From Maggie: We spent a day with dad, and he got mad at us because Bandit kept trying to steal my favorite toy. He just kept looking at me. I had to fight back. He was so grumpy that I couldn't even snuggle with him without him barking at me. It's my toy, though.

And another thing: Mom got home and didn't even bring us anything. She brought Dad some pizza from some place he likes, but nothing for us. She stayed with Seamus and Sidda and only brought pictures back of their parents. They do have a cool house in Bibb City. Mom says they even have a toilet in the guest room. I can't figure out why that's a big deal.

I'm really happy to hear Sidda's still figuring our how to get out from Uncle Brad's new fence. She's keeping up the tradition for us all. We did have kind of a breakthrough on Saturday when we found a hole in the backdoor neighbor's fence. Now we can go all the way over to the next street before we get caught. Mom's a bit irritated by that, but again, that's what she gets for not bringing us anything from her trip.

Monday, August 13, 2007

They are found

From Maggie: Aunt Jenn and Uncle Brad are home. They got stuck on an airplane for a really long time and then in an airport. I think they couldn't go outside for a long time.
That must've hurt.

Sunday, August 12, 2007

Has anyone seen our buddies?

Uncle Brad and Aunt Jenn have been gone, but they should be back by now.
Has anyone seen them? They went to Cambodia where we hear they have dog dishes. We wonder if they brought one back for Seamus and Sidda.

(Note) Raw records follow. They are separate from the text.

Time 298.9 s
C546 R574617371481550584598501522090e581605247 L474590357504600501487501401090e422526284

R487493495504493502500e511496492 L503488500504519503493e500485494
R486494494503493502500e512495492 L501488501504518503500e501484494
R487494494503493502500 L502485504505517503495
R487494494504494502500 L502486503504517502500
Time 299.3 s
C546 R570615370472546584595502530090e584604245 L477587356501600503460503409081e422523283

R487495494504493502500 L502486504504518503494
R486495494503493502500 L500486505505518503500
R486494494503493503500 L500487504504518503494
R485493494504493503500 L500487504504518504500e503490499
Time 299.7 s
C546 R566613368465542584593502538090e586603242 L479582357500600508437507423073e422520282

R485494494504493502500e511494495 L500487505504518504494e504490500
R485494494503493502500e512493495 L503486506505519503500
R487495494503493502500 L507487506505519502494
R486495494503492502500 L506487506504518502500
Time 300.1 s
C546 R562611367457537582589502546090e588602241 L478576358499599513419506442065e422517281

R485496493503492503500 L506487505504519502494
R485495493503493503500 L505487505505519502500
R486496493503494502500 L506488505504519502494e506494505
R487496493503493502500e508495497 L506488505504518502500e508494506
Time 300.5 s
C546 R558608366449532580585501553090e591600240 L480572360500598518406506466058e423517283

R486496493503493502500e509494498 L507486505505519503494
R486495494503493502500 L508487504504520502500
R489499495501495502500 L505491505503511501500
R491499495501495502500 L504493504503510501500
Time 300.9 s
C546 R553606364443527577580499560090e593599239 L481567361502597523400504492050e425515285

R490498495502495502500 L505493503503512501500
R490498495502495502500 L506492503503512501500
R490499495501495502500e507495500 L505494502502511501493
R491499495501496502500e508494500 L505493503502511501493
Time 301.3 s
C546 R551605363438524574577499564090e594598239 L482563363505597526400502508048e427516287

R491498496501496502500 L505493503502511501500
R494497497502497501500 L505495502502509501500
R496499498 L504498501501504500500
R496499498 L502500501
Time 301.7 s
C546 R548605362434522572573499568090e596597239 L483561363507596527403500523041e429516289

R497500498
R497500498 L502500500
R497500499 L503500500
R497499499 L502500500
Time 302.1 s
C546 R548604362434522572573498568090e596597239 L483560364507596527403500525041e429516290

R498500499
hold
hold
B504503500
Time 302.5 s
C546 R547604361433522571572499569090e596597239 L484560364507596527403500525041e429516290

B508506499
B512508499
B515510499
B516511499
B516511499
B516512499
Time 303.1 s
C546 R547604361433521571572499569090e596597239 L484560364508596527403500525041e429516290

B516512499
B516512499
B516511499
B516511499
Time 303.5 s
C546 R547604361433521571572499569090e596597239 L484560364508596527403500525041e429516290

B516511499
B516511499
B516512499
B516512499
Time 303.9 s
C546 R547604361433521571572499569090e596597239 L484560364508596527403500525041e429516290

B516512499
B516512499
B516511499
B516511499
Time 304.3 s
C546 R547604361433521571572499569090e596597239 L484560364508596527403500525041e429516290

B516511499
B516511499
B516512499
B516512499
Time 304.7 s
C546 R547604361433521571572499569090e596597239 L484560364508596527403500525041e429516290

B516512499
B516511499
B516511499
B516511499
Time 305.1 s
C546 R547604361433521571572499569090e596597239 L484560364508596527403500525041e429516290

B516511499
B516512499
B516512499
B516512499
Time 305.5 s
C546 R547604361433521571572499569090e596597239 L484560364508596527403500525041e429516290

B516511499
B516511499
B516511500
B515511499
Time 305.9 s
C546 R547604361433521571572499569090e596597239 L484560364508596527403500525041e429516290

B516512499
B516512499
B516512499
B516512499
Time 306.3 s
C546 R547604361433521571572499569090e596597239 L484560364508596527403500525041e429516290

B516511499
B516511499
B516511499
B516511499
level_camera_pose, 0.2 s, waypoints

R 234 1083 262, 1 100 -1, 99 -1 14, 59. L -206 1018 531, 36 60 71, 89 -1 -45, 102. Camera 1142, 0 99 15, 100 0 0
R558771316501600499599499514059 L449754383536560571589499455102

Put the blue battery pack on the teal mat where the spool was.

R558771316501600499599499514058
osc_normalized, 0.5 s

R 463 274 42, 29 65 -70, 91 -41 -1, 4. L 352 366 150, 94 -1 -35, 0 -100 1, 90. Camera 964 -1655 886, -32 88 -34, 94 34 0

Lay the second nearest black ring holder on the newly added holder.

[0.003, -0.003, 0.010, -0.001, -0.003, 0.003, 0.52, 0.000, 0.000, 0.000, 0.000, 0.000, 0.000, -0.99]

Wait..... Mom says that's not what that means........Yuk.
Nevermind.

Wednesday, August 8, 2007

At least he didn't call it a Wiener Roller

We've just seen something very scary and we felt we should share it.
Our favorite blogger who's not Uncle Brad or Aunt Allison is named Jeff Houck. He's a food freak in Tampa who scares us (in a good way).
His blog, Side Salad, is full of fun stuff that only a sick, crazy person like Jeff can find. But he went too far recently when he started a series about his new toy, a hot dog roller. Bandit has a hard time looking at this entry.
His site is searchable if you must read all about his experiments with the hot dog roller -- Twinkies, Oreos. The horror!